The Supreme Court 2014 and 2017 Judgements on Dowry Law

We have studied above that the section 498-A is considered to be most draconian provision of the IPC with respect to dowry. It has come under Supreme Court scrutiny several times and two verdicts, one of 2014 and another recent in 2017, are worth discussion here and to analyze if these make this law more effective or dilute it.

2014 Judgment

In the Arnesh Kumar v State of Bihar, a wife had alleged that her father in-law and mother-in law had demanded Rs 8 lakhs, a car, an air conditioner etc. in the form of dowry. When her family failed to pay this, she was threatened by her husband for second marriage and drove her out of the house. The Supreme Court however observed that there were several frivolous complaints lodged by women to falsely implicate their in-laws and thus laid down a checklist of nine criteria which must be complied with before arresting a person under Section 498A of IPC.

2017 Judgement

In the recent Rajesh Sharma and Ors. v State of UP case also, a woman had complained of dowry demand by her in-laws subsequent to which she was dropped at her matrimonial home when she was pregnant. She had to go through trauma and had a miscarriage followed by her in-laws taking away her stridhan. The Court in this case gave further stringent criteria for determination of case under Section 498A.

  • It mandates the setting up of a family welfare committee in every district for scrutinizing the dowry harassment cases.
  • The members of this committee shall be social workers or persons interested in the subject.
  • The members shall be paid an honorarium.
  • The police has to look into the recommendations of these committees before making any arrests.
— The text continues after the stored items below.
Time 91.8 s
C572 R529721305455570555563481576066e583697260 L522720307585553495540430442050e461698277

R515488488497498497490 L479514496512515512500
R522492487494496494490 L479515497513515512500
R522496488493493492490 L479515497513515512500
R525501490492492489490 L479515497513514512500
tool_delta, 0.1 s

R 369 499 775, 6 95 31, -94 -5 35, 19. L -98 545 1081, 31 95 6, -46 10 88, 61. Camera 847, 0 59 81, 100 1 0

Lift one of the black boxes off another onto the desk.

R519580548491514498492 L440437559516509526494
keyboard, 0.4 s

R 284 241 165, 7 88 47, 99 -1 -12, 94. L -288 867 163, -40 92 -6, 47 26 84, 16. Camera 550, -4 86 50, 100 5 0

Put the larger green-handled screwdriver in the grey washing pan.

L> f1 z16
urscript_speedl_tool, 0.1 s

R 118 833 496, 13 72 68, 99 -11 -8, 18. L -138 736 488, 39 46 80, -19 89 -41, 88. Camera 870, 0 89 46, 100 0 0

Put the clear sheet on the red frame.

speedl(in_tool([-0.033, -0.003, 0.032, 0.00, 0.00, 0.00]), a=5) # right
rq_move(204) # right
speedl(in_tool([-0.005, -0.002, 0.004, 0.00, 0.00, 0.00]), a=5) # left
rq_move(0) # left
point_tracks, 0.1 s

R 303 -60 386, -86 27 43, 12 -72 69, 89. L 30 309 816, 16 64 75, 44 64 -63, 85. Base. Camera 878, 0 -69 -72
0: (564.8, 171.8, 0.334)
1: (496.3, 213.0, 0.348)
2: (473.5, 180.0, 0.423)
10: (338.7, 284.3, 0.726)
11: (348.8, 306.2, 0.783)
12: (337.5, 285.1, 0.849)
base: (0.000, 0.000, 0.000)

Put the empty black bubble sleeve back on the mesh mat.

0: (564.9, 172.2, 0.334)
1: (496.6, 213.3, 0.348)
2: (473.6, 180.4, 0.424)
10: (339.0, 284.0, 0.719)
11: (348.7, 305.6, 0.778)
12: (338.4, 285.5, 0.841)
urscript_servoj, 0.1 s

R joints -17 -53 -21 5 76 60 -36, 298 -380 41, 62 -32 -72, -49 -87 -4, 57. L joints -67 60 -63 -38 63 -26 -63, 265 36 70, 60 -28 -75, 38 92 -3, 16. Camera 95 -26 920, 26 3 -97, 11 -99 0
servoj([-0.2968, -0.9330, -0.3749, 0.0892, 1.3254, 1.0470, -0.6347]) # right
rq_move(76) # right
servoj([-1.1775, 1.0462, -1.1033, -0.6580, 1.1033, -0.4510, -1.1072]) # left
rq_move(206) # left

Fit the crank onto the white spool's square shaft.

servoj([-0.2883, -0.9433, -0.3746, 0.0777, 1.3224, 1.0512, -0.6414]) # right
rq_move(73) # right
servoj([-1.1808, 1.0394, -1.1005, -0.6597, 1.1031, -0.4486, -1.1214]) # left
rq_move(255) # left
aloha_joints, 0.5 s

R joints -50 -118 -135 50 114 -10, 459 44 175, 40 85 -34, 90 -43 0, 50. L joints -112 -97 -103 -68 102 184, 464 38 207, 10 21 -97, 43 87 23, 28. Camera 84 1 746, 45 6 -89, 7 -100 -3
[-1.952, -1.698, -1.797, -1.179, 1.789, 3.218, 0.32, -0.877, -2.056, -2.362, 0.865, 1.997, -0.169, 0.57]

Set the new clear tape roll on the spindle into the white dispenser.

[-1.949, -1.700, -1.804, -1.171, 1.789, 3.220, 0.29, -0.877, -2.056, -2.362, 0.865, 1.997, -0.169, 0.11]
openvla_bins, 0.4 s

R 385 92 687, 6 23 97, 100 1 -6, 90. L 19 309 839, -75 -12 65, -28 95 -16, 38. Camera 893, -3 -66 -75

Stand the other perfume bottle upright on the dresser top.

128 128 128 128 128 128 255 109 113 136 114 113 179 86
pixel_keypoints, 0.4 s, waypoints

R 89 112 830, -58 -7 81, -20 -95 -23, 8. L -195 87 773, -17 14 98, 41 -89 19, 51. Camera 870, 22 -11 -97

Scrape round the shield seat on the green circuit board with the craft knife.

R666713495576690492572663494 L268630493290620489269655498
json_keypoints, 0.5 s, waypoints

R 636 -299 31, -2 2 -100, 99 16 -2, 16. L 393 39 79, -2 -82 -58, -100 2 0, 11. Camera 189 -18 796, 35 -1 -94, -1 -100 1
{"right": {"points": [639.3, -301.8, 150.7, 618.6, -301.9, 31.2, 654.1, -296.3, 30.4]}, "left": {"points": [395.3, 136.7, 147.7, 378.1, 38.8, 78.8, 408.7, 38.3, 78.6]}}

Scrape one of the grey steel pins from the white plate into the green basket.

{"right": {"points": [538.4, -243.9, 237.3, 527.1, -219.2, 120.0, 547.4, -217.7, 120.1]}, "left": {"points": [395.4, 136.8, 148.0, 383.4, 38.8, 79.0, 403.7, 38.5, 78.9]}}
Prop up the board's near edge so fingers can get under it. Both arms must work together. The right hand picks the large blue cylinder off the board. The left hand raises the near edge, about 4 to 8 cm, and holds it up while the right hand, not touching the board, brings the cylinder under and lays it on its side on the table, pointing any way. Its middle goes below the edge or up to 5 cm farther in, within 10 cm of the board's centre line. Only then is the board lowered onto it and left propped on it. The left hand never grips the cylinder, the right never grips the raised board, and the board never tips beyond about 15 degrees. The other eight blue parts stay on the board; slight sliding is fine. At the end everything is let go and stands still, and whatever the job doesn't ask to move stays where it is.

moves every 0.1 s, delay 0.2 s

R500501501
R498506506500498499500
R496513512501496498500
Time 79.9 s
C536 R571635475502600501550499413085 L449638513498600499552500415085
While some groups consider these judgements as a positive move towards preventing false implications using the Section 498A route, it has raised serious concerns among the women activists groups. The judgements have been accused of promoting the patriarchal viewpoint of the society, ignoring the sentiments of the victims. There are claims that no legislations has drawn in so much controversies in India’s history since independence like the Section 498A. The purpose of the provision to provide relief to the women facing harassment in their matrimonial homes including dowry deaths or cruelty has been overlooked. The Court drawing conclusion from the 2012 data that since 47,951 women have been arrested, observed that the complaints were trivial or frivolous. But the true picture is that only issues found worthy of charge sheeting by the police are recorded. The slow judicial process has also forced many women to go for settlement than justice. Comparison has also been drawn with laws like that of penalizing dishonor of cheques. These groups have raised the question that while the misuse of these laws is not given that due attention, laws relating to the offences that empower women always cause huge debate and consequently loopholes in them are identified. The focus here is thus mainly the accused and not the women who may genuinely seek relief from the court. In this way, the court has overlooked the main objective of a penal provision to give full protection to the victim while reviewing it. The provision has not been able to control dowry deaths which have been at the rate of 20 per day from 2012 to 2014. Thus, the judgements in this manner have eroded the interests of the large groups of women and taken a step back in the achievement of gender equality.